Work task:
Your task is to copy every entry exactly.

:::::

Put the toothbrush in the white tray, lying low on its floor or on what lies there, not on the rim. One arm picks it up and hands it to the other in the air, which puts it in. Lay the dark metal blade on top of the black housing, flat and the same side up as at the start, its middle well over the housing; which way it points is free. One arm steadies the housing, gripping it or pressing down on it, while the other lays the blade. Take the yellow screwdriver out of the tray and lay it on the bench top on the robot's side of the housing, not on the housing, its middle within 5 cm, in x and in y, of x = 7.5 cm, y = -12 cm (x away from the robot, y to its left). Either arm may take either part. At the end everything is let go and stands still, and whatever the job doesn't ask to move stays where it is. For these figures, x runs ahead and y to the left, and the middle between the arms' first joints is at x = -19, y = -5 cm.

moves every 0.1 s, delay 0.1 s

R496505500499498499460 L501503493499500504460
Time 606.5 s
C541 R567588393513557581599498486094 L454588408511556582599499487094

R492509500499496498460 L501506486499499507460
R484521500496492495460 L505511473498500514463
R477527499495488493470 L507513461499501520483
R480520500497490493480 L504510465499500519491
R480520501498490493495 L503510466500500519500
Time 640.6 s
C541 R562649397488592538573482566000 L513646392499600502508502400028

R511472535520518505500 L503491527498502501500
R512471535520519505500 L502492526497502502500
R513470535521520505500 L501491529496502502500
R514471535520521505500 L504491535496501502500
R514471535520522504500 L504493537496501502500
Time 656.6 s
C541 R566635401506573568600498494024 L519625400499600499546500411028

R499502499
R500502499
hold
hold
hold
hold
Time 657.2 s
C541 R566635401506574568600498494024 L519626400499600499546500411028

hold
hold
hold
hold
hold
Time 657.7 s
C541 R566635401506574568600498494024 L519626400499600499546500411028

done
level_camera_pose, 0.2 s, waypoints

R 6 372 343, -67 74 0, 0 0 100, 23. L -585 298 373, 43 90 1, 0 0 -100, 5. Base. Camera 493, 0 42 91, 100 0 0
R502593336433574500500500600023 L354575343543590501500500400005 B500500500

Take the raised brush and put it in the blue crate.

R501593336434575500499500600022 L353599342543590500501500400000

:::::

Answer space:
Put the toothbrush in the white tray, lying low on its floor or on what lies there, not on the rim. One arm picks it up and hands it to the other in the air, which puts it in. Lay the dark metal blade on top of the black housing, flat and the same side up as at the start, its middle well over the housing; which way it points is free. One arm steadies the housing, gripping it or pressing down on it, while the other lays the blade. Take the yellow screwdriver out of the tray and lay it on the bench top on the robot's side of the housing, not on the housing, its middle within 5 cm, in x and in y, of x = 7.5 cm, y = -12 cm (x away from the robot, y to its left). Either arm may take either part. At the end everything is let go and stands still, and whatever the job doesn't ask to move stays where it is. For these figures, x runs ahead and y to the left, and the middle between the arms' first joints is at x = -19, y = -5 cm.

moves every 0.1 s, delay 0.1 s

R496505500499498499460 L501503493499500504460
Time 606.5 s
C541 R567588393513557581599498486094 L454588408511556582599499487094

R492509500499496498460 L501506486499499507460
R484521500496492495460 L505511473498500514463
R477527499495488493470 L507513461499501520483
R480520500497490493480 L504510465499500519491
R480520501498490493495 L503510466500500519500
Time 640.6 s
C541 R562649397488592538573482566000 L513646392499600502508502400028

R511472535520518505500 L503491527498502501500
R512471535520519505500 L502492526497502502500
R513470535521520505500 L501491529496502502500
R514471535520521505500 L504491535496501502500
R514471535520522504500 L504493537496501502500
Time 656.6 s
C541 R566635401506573568600498494024 L519625400499600499546500411028

R499502499
R500502499
hold
hold
hold
hold
Time 657.2 s
C541 R566635401506574568600498494024 L519626400499600499546500411028

hold
hold
hold
hold
hold
Time 657.7 s
C541 R566635401506574568600498494024 L519626400499600499546500411028

done
level_camera_pose, 0.2 s, waypoints

R 6 372 343, -67 74 0, 0 0 100, 23. L -585 298 373, 43 90 1, 0 0 -100, 5. Base. Camera 493, 0 42 91, 100 0 0
R502593336433574500500500600023 L354575343543590501500500400005 B500500500

Take the raised brush and put it in the blue crate.

R501593336434575500499500600022 L353599342543590500501500400000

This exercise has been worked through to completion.